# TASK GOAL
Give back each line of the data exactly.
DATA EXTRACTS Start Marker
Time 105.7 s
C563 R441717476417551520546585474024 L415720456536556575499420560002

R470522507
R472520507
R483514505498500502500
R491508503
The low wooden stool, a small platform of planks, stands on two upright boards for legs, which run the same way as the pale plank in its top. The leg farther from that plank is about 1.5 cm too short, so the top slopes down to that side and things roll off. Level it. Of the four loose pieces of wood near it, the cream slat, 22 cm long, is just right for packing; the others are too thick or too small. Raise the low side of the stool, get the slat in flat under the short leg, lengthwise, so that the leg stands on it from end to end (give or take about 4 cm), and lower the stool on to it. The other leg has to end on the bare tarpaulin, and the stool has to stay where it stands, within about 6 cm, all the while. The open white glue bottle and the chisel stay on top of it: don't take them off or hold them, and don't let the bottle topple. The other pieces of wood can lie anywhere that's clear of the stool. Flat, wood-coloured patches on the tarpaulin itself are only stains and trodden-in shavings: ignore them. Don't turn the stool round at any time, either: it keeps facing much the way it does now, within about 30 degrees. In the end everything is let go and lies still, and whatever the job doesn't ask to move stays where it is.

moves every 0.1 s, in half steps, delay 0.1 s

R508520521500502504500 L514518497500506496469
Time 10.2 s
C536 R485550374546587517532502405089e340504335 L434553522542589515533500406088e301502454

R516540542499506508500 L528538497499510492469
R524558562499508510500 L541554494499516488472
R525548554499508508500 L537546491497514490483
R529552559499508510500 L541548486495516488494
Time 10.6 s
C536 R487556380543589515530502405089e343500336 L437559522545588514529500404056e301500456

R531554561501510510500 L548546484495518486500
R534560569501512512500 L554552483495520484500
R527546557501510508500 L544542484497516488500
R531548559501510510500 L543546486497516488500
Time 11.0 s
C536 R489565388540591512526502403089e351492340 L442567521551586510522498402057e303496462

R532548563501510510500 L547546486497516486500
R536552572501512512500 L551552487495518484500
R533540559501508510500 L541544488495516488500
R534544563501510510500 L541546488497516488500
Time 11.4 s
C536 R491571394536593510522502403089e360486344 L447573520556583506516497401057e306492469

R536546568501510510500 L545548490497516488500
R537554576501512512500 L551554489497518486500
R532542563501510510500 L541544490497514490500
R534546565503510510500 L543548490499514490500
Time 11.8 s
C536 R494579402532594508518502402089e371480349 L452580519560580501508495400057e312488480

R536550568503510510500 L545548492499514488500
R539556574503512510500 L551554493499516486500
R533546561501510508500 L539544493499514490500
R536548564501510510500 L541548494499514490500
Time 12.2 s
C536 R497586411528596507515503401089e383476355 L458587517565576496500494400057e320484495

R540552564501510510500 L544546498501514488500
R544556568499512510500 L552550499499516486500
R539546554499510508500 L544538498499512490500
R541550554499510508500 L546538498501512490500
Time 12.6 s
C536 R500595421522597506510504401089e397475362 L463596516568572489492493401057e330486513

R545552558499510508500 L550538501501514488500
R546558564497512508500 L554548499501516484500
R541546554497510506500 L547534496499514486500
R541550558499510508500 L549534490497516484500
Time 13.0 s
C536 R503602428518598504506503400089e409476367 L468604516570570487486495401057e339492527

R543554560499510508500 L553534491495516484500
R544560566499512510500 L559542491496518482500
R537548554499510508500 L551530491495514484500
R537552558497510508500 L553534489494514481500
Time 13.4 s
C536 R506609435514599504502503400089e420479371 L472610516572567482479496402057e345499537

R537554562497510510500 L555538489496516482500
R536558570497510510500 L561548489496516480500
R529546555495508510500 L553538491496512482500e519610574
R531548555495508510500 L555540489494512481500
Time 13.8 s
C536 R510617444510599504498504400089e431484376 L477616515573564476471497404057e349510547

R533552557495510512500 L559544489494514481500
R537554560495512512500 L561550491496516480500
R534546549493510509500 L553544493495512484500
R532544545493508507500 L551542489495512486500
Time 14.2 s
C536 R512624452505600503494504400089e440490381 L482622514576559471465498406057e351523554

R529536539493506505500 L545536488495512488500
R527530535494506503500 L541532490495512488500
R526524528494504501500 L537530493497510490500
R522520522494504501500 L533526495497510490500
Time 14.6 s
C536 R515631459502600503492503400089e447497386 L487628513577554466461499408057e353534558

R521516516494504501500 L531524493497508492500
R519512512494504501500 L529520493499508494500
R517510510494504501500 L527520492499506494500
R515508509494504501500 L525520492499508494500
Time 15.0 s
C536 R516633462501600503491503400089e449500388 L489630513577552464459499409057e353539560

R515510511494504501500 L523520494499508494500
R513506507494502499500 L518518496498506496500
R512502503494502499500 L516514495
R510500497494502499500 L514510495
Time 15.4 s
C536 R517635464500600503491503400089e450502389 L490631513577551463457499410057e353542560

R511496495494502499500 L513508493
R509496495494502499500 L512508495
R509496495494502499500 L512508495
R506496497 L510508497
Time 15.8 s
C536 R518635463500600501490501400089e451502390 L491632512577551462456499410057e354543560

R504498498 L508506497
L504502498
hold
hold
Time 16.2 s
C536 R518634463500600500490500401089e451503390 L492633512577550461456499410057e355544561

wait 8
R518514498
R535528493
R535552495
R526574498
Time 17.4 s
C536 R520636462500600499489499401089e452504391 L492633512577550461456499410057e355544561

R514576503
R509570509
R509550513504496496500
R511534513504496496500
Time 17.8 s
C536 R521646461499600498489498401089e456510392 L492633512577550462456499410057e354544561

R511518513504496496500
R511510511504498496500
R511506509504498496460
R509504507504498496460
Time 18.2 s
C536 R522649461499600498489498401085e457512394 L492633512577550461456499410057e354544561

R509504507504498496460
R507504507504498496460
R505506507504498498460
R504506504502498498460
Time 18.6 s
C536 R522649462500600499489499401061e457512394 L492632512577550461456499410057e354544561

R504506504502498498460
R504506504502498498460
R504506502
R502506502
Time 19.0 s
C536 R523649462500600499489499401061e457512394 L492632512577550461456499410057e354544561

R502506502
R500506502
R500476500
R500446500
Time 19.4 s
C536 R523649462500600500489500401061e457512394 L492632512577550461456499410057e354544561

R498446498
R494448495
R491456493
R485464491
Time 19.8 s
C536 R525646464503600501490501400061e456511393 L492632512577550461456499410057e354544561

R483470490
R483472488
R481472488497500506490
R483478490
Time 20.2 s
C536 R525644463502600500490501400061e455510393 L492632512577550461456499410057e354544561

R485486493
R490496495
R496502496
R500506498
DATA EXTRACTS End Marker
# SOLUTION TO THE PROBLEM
Time 105.7 s
C563 R441717476417551520546585474024 L415720456536556575499420560002

R470522507
R472520507
R483514505498500502500
R491508503
The low wooden stool, a small platform of planks, stands on two upright boards for legs, which run the same way as the pale plank in its top. The leg farther from that plank is about 1.5 cm too short, so the top slopes down to that side and things roll off. Level it. Of the four loose pieces of wood near it, the cream slat, 22 cm long, is just right for packing; the others are too thick or too small. Raise the low side of the stool, get the slat in flat under the short leg, lengthwise, so that the leg stands on it from end to end (give or take about 4 cm), and lower the stool on to it. The other leg has to end on the bare tarpaulin, and the stool has to stay where it stands, within about 6 cm, all the while. The open white glue bottle and the chisel stay on top of it: don't take them off or hold them, and don't let the bottle topple. The other pieces of wood can lie anywhere that's clear of the stool. Flat, wood-coloured patches on the tarpaulin itself are only stains and trodden-in shavings: ignore them. Don't turn the stool round at any time, either: it keeps facing much the way it does now, within about 30 degrees. In the end everything is let go and lies still, and whatever the job doesn't ask to move stays where it is.

moves every 0.1 s, in half steps, delay 0.1 s

R508520521500502504500 L514518497500506496469
Time 10.2 s
C536 R485550374546587517532502405089e340504335 L434553522542589515533500406088e301502454

R516540542499506508500 L528538497499510492469
R524558562499508510500 L541554494499516488472
R525548554499508508500 L537546491497514490483
R529552559499508510500 L541548486495516488494
Time 10.6 s
C536 R487556380543589515530502405089e343500336 L437559522545588514529500404056e301500456

R531554561501510510500 L548546484495518486500
R534560569501512512500 L554552483495520484500
R527546557501510508500 L544542484497516488500
R531548559501510510500 L543546486497516488500
Time 11.0 s
C536 R489565388540591512526502403089e351492340 L442567521551586510522498402057e303496462

R532548563501510510500 L547546486497516486500
R536552572501512512500 L551552487495518484500
R533540559501508510500 L541544488495516488500
R534544563501510510500 L541546488497516488500
Time 11.4 s
C536 R491571394536593510522502403089e360486344 L447573520556583506516497401057e306492469

R536546568501510510500 L545548490497516488500
R537554576501512512500 L551554489497518486500
R532542563501510510500 L541544490497514490500
R534546565503510510500 L543548490499514490500
Time 11.8 s
C536 R494579402532594508518502402089e371480349 L452580519560580501508495400057e312488480

R536550568503510510500 L545548492499514488500
R539556574503512510500 L551554493499516486500
R533546561501510508500 L539544493499514490500
R536548564501510510500 L541548494499514490500
Time 12.2 s
C536 R497586411528596507515503401089e383476355 L458587517565576496500494400057e320484495

R540552564501510510500 L544546498501514488500
R544556568499512510500 L552550499499516486500
R539546554499510508500 L544538498499512490500
R541550554499510508500 L546538498501512490500
Time 12.6 s
C536 R500595421522597506510504401089e397475362 L463596516568572489492493401057e330486513

R545552558499510508500 L550538501501514488500
R546558564497512508500 L554548499501516484500
R541546554497510506500 L547534496499514486500
R541550558499510508500 L549534490497516484500
Time 13.0 s
C536 R503602428518598504506503400089e409476367 L468604516570570487486495401057e339492527

R543554560499510508500 L553534491495516484500
R544560566499512510500 L559542491496518482500
R537548554499510508500 L551530491495514484500
R537552558497510508500 L553534489494514481500
Time 13.4 s
C536 R506609435514599504502503400089e420479371 L472610516572567482479496402057e345499537

R537554562497510510500 L555538489496516482500
R536558570497510510500 L561548489496516480500
R529546555495508510500 L553538491496512482500e519610574
R531548555495508510500 L555540489494512481500
Time 13.8 s
C536 R510617444510599504498504400089e431484376 L477616515573564476471497404057e349510547

R533552557495510512500 L559544489494514481500
R537554560495512512500 L561550491496516480500
R534546549493510509500 L553544493495512484500
R532544545493508507500 L551542489495512486500
Time 14.2 s
C536 R512624452505600503494504400089e440490381 L482622514576559471465498406057e351523554

R529536539493506505500 L545536488495512488500
R527530535494506503500 L541532490495512488500
R526524528494504501500 L537530493497510490500
R522520522494504501500 L533526495497510490500
Time 14.6 s
C536 R515631459502600503492503400089e447497386 L487628513577554466461499408057e353534558

R521516516494504501500 L531524493497508492500
R519512512494504501500 L529520493499508494500
R517510510494504501500 L527520492499506494500
R515508509494504501500 L525520492499508494500
Time 15.0 s
C536 R516633462501600503491503400089e449500388 L489630513577552464459499409057e353539560

R515510511494504501500 L523520494499508494500
R513506507494502499500 L518518496498506496500
R512502503494502499500 L516514495
R510500497494502499500 L514510495
Time 15.4 s
C536 R517635464500600503491503400089e450502389 L490631513577551463457499410057e353542560

R511496495494502499500 L513508493
R509496495494502499500 L512508495
R509496495494502499500 L512508495
R506496497 L510508497
Time 15.8 s
C536 R518635463500600501490501400089e451502390 L491632512577551462456499410057e354543560

R504498498 L508506497
L504502498
hold
hold
Time 16.2 s
C536 R518634463500600500490500401089e451503390 L492633512577550461456499410057e355544561

wait 8
R518514498
R535528493
R535552495
R526574498
Time 17.4 s
C536 R520636462500600499489499401089e452504391 L492633512577550461456499410057e355544561

R514576503
R509570509
R509550513504496496500
R511534513504496496500
Time 17.8 s
C536 R521646461499600498489498401089e456510392 L492633512577550462456499410057e354544561

R511518513504496496500
R511510511504498496500
R511506509504498496460
R509504507504498496460
Time 18.2 s
C536 R522649461499600498489498401085e457512394 L492633512577550461456499410057e354544561

R509504507504498496460
R507504507504498496460
R505506507504498498460
R504506504502498498460
Time 18.6 s
C536 R522649462500600499489499401061e457512394 L492632512577550461456499410057e354544561

R504506504502498498460
R504506504502498498460
R504506502
R502506502
Time 19.0 s
C536 R523649462500600499489499401061e457512394 L492632512577550461456499410057e354544561

R502506502
R500506502
R500476500
R500446500
Time 19.4 s
C536 R523649462500600500489500401061e457512394 L492632512577550461456499410057e354544561

R498446498
R494448495
R491456493
R485464491
Time 19.8 s
C536 R525646464503600501490501400061e456511393 L492632512577550461456499410057e354544561

R483470490
R483472488
R481472488497500506490
R483478490
Time 20.2 s
C536 R525644463502600500490501400061e455510393 L492632512577550461456499410057e354544561

R485486493
R490496495
R496502496
R500506498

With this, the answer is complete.